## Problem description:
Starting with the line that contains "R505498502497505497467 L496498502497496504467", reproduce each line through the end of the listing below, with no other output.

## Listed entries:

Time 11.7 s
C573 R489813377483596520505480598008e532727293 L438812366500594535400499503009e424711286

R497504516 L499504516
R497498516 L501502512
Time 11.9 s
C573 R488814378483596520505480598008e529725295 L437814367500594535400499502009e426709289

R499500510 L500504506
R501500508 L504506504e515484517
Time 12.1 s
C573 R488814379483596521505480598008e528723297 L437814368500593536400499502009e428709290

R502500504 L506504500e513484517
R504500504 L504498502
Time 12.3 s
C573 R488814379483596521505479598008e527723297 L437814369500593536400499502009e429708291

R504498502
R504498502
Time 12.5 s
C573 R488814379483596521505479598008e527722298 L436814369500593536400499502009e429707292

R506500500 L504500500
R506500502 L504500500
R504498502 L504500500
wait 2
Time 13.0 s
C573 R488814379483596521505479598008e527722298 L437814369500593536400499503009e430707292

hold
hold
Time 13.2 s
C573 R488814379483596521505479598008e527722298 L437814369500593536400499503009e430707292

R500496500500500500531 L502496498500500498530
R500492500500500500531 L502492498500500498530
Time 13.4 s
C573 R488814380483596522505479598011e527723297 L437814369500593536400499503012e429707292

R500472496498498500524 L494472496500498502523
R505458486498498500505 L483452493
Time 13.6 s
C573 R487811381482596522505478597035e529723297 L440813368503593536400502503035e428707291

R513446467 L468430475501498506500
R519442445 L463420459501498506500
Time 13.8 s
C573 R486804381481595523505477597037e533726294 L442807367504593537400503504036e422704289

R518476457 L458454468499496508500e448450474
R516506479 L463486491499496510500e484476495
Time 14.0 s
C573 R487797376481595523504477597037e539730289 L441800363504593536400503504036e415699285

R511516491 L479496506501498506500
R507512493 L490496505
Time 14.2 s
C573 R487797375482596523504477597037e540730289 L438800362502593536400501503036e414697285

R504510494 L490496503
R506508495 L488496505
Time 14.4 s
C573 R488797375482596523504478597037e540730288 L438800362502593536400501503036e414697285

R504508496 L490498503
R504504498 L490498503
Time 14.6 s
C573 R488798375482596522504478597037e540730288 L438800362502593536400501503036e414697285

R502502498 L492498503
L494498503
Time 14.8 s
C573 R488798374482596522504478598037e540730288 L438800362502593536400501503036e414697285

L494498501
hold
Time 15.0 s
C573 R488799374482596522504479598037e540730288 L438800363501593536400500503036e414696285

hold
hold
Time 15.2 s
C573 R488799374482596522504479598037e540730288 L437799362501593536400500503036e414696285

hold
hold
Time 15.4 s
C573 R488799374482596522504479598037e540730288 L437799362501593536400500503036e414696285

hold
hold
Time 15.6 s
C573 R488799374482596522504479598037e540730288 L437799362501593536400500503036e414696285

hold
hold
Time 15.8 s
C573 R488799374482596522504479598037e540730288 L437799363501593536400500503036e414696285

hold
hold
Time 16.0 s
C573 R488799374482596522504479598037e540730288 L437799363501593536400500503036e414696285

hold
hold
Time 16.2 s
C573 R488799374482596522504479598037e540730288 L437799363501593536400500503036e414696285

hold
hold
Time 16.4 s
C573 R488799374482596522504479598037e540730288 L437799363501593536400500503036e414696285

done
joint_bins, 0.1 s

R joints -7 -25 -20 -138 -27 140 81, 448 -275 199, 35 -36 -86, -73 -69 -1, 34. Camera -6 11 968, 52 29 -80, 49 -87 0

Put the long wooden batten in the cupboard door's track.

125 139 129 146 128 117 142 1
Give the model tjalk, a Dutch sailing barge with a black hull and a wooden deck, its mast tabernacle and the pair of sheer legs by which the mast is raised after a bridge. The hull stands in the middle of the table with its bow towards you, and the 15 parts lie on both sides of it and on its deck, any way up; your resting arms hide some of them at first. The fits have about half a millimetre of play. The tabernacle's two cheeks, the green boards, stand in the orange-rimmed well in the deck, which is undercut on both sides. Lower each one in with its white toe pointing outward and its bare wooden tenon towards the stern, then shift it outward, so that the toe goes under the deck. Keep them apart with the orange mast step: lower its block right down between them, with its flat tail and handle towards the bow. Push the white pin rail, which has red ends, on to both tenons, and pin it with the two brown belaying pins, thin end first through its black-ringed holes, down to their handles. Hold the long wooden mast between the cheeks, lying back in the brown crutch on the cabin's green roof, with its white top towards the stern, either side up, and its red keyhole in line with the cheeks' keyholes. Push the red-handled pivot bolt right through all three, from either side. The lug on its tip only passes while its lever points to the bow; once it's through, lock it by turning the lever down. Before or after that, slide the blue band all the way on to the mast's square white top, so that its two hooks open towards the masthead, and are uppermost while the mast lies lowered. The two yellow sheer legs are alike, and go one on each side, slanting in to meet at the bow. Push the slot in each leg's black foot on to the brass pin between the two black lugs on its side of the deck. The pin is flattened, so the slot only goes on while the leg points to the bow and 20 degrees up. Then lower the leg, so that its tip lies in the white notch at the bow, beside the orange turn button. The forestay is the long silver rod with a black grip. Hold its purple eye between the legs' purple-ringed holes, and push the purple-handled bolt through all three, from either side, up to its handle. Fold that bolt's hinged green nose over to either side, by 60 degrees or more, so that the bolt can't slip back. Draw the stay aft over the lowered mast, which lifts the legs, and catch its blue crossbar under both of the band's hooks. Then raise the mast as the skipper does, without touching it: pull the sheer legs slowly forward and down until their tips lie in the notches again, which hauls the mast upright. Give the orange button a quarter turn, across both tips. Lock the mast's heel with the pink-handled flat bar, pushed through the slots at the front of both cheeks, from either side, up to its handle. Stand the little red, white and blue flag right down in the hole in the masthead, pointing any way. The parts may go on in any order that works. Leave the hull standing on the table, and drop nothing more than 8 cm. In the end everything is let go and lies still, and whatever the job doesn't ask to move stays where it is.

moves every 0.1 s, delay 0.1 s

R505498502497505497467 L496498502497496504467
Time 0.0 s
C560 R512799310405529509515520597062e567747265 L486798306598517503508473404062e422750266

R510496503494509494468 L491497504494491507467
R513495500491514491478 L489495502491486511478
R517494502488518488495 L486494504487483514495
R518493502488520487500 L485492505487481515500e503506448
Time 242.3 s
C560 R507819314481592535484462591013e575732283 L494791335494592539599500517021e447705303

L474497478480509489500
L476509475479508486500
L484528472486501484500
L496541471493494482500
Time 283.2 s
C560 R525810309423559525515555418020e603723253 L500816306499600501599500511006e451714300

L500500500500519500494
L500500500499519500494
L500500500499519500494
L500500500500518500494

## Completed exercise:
R505498502497505497467 L496498502497496504467
Time 0.0 s
C560 R512799310405529509515520597062e567747265 L486798306598517503508473404062e422750266

R510496503494509494468 L491497504494491507467
R513495500491514491478 L489495502491486511478
R517494502488518488495 L486494504487483514495
R518493502488520487500 L485492505487481515500e503506448
Time 242.3 s
C560 R507819314481592535484462591013e575732283 L494791335494592539599500517021e447705303

L474497478480509489500
L476509475479508486500
L484528472486501484500
L496541471493494482500
Time 283.2 s
C560 R525810309423559525515555418020e603723253 L500816306499600501599500511006e451714300

L500500500500519500494
L500500500499519500494
L500500500499519500494
L500500500500518500494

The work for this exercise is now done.